- Born: 31 May 1953 Dokolo District, Protectorate of Uganda
- Died: 7 December 2022 (aged 69) Mulago, Kampala, Uganda
- Citizenship: Uganda
- Education: Makerere University (Bachelor of Laws) (Master of Laws) Law Development Centre ( Diploma in Legal Practice)
- Occupations: Lawyer, judge
- Years active: 1982—2022 (his death)
- Known for: Law
- Title: Justice of the Supreme Court of Uganda

= Rubby Opio Aweri =

Ugandan lawyer and judge (1953–2022)

 Rubby Opio Aweri, also Rubby Aweri Opio (31 May 1953 – 7 December 2022) was a Ugandan lawyer and judge, who served as a justice of the Supreme Court of Uganda, from September 2015. In August 2017, the Judiciary named him as the new Chief Inspector of Courts on a three-year term.

==Background and education==
Aweri was born in Dokolo District in 1953, the son of the late Samwiri Opio Aweri.

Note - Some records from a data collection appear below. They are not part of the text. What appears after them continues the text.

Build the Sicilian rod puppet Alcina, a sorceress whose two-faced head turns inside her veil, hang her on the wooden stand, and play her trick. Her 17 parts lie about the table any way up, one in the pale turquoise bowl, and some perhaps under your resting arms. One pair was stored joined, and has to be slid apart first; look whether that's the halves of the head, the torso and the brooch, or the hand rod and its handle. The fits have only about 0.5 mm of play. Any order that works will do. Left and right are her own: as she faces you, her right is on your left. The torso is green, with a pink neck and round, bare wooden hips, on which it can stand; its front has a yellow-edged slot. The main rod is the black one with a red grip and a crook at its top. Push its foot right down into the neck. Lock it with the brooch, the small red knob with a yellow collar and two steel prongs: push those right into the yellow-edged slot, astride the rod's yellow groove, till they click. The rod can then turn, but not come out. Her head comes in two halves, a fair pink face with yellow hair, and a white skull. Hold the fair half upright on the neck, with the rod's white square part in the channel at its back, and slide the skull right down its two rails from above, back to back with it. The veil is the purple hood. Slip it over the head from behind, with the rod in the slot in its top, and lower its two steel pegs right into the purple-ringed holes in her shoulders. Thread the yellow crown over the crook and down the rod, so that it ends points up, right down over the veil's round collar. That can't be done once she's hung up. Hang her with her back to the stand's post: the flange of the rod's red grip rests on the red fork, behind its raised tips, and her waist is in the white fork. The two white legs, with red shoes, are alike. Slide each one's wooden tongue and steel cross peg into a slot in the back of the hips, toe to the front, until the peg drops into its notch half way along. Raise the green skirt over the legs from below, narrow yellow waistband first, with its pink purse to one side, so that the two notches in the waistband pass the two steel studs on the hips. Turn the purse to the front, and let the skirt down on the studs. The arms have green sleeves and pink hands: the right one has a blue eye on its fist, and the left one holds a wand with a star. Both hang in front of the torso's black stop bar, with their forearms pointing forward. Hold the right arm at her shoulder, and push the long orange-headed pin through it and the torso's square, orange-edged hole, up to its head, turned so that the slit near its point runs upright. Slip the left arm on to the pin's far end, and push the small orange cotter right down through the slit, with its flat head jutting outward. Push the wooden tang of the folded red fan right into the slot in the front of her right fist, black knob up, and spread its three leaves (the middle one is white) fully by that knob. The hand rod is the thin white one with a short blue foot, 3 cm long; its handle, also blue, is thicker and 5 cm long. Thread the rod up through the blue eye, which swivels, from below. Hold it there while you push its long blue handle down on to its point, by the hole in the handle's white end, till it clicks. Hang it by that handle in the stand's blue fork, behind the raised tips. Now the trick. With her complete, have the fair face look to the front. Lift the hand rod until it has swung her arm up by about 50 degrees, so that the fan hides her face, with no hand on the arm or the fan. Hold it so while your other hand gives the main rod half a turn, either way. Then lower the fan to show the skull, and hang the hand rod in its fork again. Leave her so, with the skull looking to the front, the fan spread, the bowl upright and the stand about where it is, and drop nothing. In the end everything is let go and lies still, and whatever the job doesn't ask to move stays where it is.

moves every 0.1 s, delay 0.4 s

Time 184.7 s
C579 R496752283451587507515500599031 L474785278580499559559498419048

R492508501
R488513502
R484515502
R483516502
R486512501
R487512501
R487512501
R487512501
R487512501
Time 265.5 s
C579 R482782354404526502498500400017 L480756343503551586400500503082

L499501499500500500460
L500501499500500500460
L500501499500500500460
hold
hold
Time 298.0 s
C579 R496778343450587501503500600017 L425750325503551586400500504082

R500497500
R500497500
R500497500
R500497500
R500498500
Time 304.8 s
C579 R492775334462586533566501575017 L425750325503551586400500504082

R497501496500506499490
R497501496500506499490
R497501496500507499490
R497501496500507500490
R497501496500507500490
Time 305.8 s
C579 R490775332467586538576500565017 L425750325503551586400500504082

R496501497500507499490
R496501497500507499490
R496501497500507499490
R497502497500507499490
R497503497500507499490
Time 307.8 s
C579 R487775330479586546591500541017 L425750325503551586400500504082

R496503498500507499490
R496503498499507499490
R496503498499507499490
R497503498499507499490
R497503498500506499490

Aweri held a Bachelor of Laws from Makerere University, in Kampala. He held a Diploma in Legal Practice from the Law Development Centre, also in Kampala. His Master of Laws was also obtained from Makerere University.

==Career==
Aweri's career started in 1982, as a legal assistant in the Soroti District. In 1983, Aweri was appointed a grade one magistrate. He gradually rose through the ranks and in 1998, was appointed a judge of the High Court. In 2014, he was promoted to the Uganda Court of Appeal. In September 2015, he was elevated to the Supreme Court of Uganda. In August 2017, the Judiciary named him as the new Chief Inspector of Courts on a three-year term.

==Personal life and death==
Aweri was married. He died at Mulago National Referral Hospital on 7 December 2022, at the age of 69.